LEISHMANIOSE E PLANTAS MEDICINAIS: UMA REVISÃO

Mardjori Andrade Hellmann, Eli Danieli Marchesan, Leonardo Garcia Velasquez

Resumo


A leishmaniose, segundo a Organização Mundial de Saúde, é uma das mais negligenciadas doenças tropicais re-emergentes, sendo reportada em várias partes do globo. Diante das dificuldades encontradas com as drogas disponíveis no mercado atualmente, como a elevada toxicidade e, em alguns casos, resistência por parte do parasito, inúmeras pesquisas tem sido realizadas com o objetivo de encontrar novas alternativas para o tratamento da leishmaniose. Nesse contexto, chama-se a atenção para o foco em compostos oriundos de plantas, as quais podem apresentar moléculas que tragam bons resultados no futuro. O objetivo de presente trabalho foi o de realizar uma revisão bibliográfica sobre produtos naturais utilizados em pesquisas com Leishmania como potenciais agentes utilizados como forma de tratamento contra o referido parasita. Foram analisados artigos científicos publicados nos últimos 5 anos nas bases eletrônicas de dados indexados na base de dados da LILACS, PubMed e ScienceDirect, utilizando os descritores em português “plantas medicinais”, “leishmania” e seus correspondentes em Inglês. Selecionaram-se 61 artigos de estudos científicos, oriundos de 17 países, a maioria realizada no Brasil e Índia.

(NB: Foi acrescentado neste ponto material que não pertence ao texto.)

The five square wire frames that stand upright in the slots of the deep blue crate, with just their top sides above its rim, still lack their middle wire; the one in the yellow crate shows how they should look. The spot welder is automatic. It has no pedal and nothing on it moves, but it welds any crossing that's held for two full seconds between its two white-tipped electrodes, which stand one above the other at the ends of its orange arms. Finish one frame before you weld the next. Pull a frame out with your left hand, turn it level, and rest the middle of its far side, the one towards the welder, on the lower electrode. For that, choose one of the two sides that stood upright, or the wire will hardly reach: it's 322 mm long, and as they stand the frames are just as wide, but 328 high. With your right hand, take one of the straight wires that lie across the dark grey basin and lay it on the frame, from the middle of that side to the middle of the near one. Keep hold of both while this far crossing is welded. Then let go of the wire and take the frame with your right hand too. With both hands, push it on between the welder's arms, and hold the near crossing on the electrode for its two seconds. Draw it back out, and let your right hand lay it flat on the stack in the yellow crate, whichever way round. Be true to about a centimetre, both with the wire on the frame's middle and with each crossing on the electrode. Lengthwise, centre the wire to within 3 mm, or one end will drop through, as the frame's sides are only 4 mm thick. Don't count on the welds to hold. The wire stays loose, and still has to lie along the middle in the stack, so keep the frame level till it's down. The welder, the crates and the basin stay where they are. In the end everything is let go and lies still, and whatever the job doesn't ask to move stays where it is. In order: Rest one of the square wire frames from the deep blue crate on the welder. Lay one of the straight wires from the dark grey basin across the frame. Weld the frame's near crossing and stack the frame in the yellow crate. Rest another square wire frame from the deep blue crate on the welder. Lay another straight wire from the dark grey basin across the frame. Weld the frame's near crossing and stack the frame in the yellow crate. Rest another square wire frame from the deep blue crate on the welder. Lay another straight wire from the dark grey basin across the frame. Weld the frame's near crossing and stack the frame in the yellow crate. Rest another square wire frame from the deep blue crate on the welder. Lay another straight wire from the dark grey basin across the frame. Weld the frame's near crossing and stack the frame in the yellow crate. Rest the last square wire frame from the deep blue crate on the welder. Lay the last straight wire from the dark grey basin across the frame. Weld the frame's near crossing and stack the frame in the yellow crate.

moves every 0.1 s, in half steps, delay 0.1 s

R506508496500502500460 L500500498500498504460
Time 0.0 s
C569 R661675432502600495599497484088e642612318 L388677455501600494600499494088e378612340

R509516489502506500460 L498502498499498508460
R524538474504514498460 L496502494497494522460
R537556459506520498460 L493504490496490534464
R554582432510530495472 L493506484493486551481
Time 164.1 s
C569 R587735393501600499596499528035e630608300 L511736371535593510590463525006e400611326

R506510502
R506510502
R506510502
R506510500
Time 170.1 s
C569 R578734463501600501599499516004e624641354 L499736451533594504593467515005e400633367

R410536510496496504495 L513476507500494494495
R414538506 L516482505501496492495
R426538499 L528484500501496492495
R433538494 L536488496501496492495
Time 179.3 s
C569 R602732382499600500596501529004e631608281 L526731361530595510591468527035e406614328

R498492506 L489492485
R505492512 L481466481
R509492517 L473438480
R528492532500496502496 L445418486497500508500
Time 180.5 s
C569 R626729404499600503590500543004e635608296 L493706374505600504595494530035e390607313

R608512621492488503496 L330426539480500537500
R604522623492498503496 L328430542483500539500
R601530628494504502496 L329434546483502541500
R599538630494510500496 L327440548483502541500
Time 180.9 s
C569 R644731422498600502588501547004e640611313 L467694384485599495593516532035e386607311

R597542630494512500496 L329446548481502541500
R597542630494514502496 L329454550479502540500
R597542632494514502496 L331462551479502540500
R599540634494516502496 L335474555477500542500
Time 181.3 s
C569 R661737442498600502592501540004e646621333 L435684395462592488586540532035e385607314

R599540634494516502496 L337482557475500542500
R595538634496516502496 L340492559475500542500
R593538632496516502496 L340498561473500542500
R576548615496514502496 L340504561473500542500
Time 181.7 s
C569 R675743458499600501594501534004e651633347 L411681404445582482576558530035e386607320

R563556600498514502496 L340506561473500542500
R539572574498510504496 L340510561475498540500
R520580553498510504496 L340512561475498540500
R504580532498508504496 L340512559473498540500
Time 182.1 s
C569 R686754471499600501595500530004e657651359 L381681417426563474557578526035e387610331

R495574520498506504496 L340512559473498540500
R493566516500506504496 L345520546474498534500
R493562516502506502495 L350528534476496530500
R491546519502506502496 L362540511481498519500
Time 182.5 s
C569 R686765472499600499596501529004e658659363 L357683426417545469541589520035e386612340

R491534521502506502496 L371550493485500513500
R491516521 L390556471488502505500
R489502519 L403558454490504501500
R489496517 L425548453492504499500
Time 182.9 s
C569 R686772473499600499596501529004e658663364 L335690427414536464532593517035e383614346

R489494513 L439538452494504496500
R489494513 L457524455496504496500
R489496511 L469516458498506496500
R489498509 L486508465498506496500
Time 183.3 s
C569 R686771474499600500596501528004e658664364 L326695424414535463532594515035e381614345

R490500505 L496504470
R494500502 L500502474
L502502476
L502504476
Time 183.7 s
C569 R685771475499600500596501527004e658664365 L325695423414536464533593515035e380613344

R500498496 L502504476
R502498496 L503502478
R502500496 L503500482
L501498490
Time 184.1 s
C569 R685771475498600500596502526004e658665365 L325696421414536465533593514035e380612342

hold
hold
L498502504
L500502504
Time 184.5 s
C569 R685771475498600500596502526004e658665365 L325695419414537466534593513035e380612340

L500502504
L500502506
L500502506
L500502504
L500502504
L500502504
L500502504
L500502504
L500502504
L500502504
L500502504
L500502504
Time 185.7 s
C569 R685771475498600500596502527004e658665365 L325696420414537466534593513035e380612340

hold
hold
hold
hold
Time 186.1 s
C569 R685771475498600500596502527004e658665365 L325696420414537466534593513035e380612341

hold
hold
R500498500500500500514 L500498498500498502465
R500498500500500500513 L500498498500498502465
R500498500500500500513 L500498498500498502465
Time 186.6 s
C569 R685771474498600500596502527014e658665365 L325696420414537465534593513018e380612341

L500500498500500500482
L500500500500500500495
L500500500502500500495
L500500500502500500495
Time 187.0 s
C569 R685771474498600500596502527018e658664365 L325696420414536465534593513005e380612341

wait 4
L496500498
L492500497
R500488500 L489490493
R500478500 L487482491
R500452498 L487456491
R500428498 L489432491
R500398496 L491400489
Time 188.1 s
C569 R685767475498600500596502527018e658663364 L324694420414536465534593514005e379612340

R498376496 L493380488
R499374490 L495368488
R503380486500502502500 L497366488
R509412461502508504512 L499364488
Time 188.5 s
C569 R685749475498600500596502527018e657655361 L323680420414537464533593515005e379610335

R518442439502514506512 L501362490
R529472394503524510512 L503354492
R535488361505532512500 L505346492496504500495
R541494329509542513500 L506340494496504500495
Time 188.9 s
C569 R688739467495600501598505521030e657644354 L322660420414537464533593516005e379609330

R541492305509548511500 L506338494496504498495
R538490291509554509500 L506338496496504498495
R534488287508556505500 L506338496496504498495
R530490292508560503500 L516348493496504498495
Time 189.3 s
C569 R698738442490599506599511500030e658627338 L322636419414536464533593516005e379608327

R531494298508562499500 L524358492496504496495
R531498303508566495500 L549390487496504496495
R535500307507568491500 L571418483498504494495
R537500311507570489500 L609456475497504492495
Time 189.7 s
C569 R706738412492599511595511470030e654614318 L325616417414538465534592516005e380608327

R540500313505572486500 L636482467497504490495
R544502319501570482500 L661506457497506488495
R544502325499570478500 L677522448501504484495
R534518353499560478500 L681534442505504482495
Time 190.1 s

Com base nos mecanismos de ação propostos pelos autores dos trabalhos realizados com amastigotos de Leishmania, grande parte está associada com estresse oxidativo na célula e com alterações no ambiente do macrófago, criando espécies reativas que funcionam como microbicidas. É possível que um composto ativo de uma planta tenha mais de um alvo na célula, sendo capaz de interferir de diferentes maneiras, dependendo do tipo celular e dos alvos disponíveis. As vantagens da utilização da fitoterapia incluem o baixo custo, baixa incidência de efeitos colaterais e sua efetividade. Além disso, é importante que sejam consideradas as espécies vegetais disponíveis no local, visando à diminuição nos custos do fitoterápico.